The project is split into two subpackages:
- mempy4 contains all project specific files
- mempyapi contains higher level scripts meant to be reusable on similar projects
This design is meant to both help keep the code base cleaner and improve reusability. The API part is, as the name suggests, meant to be usable as a project agnostic interface to run different types of analysis. So far, the following analysis are supported (see the 'mempyapi package' section for more details):
- Document filtering [
docfilter
]: Helps filtering documents based an arbitrary number of custom conditions, to create a list of allowed documents from a corpus. Multiple filters can be created and saved in order to be reusable. - Tag Counts [
tagcounts
]: Count occurrences in a list of tags (typically word-pos-lemma). Tracks both the total number of occurrences across the corpus and the number of documents with at least an instance of each value. Can be set to work on any of the tag attributes and keep track of a secondary attribute (e.g. Track individual words and keep track of their different POS values or track lemmas and track the different words associated with each lemma). - Document Term [
docterm
]: Tool to build document-terms matrices from the corpus. - Lexical Categories [
lexcats
]: Builds matrices similar to document-terms, but based on a specified lexicon. Groups values of words belogning to the same lexical group. - LDA topic modeling [
ldatopics
]: Wraps scikitlearn's LDA implementation to make it easier to track parameters and reuse models. - Cooccurrences [
coocs
]: Handles cooccurrence analysis. From a given list of words, can both track cooccurrence statistics for each one, as well as the text references for cooccurrences between words of the list.

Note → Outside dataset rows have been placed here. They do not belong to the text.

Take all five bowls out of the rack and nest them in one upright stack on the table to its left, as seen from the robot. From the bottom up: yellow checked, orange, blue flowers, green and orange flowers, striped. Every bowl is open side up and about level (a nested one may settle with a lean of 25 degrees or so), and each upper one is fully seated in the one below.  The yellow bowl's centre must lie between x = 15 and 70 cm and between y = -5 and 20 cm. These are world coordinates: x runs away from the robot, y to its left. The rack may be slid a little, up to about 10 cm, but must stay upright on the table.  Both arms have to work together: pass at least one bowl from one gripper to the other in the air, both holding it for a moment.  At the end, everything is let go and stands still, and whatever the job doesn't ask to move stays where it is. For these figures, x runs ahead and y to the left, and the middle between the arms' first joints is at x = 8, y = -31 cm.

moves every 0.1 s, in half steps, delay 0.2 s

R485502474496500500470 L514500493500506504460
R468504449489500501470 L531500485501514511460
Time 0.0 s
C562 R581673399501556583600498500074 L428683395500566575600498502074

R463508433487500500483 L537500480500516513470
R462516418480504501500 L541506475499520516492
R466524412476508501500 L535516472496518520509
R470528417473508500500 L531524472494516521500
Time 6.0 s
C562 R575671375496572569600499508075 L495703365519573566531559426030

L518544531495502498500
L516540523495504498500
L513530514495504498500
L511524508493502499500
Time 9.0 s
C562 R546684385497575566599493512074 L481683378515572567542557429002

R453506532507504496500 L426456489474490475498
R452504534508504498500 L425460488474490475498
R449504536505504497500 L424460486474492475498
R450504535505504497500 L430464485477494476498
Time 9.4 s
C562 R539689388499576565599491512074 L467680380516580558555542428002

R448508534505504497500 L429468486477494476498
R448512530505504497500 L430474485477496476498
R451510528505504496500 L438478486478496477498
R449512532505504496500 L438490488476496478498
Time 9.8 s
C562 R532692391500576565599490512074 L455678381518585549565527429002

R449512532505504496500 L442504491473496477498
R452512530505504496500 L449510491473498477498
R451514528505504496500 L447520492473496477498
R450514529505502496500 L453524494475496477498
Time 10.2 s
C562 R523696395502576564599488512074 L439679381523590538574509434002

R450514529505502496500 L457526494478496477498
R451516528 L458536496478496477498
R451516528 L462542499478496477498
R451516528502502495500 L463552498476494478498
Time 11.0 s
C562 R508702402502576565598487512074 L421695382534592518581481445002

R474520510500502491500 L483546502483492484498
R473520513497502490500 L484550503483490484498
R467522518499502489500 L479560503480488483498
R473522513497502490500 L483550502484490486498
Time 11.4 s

The mempy4 package handles the project-specific stuff, both the preprocessing and the analysis. The base structure across the project are DocModel objects, which contain all document-specific data, from the raw XML to the metadata and tagged text. DocModels are stored as pickle files and iterated through with generators (this would probably be better handled by a database, but here we are ¯_(ツ)_/¯).
Different scripts handle the running of each analysis. The workflow is meant to be modular, with data saved at different points during the pipeline. Analysis can thus be tweaked and run again with minimal preprocessing overhead. The goal is to reduce processing time at the expense of storage space. Final results are typically presented as pandas DataFrame, but the raw data is always available.
Built around docmodels, stored as pickles.
Data storage
Running
execs: run models, counters, etc. Store the models or objects themselves, not the representations. results: produce and format result files (dataframes, etc.)
Project-agnostic api implementing various nlp algorithms. Does not rely on the DocModel structure used by the mempy4 project; all inputs are standard data types.
Was only tested with Treetagger, but other similar libraries should work fine (with some minor tweaks).